Notes and Questions:
1. Is the rationale offered by the court consistent with the tax rules concerning imputed income?
- Does the rationale seem a bit reminiscent of the rationale in Smith?
2. What caused taxpayer to have to incur the expenses on his relatively modest income of sending the children to boarding school?
- Would taxpayers have had to bear these expenses if they did not have children?
- Would taxpayers have had to bear these expenses if Mrs. Ochs did not have throat cancer?
3. How much discretion did taxpayer have in incurring the particular expense in Ochs? If taxpayer had paid for Mrs. Ochs to reside in a sanitarium, that expense would qualify as a medical expense.

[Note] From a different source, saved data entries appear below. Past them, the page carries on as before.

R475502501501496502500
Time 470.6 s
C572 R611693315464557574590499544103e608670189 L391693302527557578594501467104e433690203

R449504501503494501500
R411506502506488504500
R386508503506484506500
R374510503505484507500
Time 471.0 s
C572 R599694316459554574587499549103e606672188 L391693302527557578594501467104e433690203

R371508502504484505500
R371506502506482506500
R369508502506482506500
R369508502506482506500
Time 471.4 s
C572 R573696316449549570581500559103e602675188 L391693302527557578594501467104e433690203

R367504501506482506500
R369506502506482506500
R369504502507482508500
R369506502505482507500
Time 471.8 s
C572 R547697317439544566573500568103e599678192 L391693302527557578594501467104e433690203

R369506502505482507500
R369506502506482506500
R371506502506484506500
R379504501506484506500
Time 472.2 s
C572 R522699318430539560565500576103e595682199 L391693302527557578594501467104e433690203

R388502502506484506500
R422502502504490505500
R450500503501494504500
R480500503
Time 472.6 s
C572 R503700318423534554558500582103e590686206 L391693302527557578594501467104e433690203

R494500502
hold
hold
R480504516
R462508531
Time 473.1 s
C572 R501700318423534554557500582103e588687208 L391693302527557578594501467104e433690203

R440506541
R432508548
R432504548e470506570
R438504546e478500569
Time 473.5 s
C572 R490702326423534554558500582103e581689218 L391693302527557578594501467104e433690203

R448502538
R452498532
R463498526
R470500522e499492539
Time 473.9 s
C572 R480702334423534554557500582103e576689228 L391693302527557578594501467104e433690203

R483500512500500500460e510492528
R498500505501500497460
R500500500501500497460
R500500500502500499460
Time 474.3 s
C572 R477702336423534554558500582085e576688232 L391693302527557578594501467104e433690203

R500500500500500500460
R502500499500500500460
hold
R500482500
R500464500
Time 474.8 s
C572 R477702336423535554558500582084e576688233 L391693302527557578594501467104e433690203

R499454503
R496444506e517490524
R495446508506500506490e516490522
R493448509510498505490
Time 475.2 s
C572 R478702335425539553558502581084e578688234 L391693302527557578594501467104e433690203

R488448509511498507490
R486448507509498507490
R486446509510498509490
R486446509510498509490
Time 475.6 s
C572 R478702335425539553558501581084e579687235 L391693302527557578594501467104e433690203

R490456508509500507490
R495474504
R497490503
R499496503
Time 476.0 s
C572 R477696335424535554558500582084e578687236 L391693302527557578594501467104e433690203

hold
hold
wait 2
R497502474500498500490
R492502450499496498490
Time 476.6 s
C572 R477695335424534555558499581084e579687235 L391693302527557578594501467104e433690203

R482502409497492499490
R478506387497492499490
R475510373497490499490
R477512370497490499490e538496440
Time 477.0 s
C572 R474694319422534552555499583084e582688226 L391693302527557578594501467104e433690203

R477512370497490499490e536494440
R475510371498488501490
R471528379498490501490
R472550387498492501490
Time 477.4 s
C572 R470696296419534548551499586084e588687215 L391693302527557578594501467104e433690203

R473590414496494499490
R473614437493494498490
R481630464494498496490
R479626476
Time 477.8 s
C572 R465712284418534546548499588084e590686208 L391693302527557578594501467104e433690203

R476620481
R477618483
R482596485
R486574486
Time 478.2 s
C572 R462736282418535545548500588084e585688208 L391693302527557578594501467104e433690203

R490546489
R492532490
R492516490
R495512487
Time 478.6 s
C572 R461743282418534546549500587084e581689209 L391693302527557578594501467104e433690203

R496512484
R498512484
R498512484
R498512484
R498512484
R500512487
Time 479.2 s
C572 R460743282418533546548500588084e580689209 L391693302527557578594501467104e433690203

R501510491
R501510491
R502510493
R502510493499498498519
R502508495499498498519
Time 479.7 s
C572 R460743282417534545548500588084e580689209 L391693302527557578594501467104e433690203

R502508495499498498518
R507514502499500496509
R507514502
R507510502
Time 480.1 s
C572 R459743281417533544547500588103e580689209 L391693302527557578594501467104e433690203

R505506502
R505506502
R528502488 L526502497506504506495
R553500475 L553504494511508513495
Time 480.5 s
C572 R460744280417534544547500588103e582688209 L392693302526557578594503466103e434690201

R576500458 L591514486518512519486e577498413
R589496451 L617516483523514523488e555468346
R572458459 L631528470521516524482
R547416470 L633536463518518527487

4. Consider: Prior to 1962 Mrs. Gerstacker had a history of emotional-mental problems which had grown gradually worse. In 1962 she ran away from mental hospitals twice after voluntarily entering them. Her doctors advised Mr. Gerstacker that successful treatment required continuing control of the doctors so that Mrs. Gerstacker could not leave and disrupt her therapy. They recommended guardianship proceedings and hospitalization in Milwaukee Sanitarium, Wauwatosa, Wisconsin. Mr. Gerstacker instituted guardianship proceedings. Both Mr. and Mrs. Gerstacker employed attorneys. The court appointed guardians. Mrs. Gerstacker was hospitalized from 1962 until the latter part of 1963 when she was released by her doctors for further treatment on an out-patient basis. The guardianship was then terminated on the recommendation of her doctors because it was no longer necessary due to improved condition of the patient.
- Should the legal expenses for establishing, conducting, and terminating the guardianship be deductible as medical expenses? For whose benefit were the expenses incurred?
- SeeGerstacker v. Commissioner, 414 F.2d 448 (6th Cir. 1969).
5. Do the CALI Lesson, Basic Federal Income Taxation: Medical Expense Deductions. Do not worry about question17. The floor is now 10%.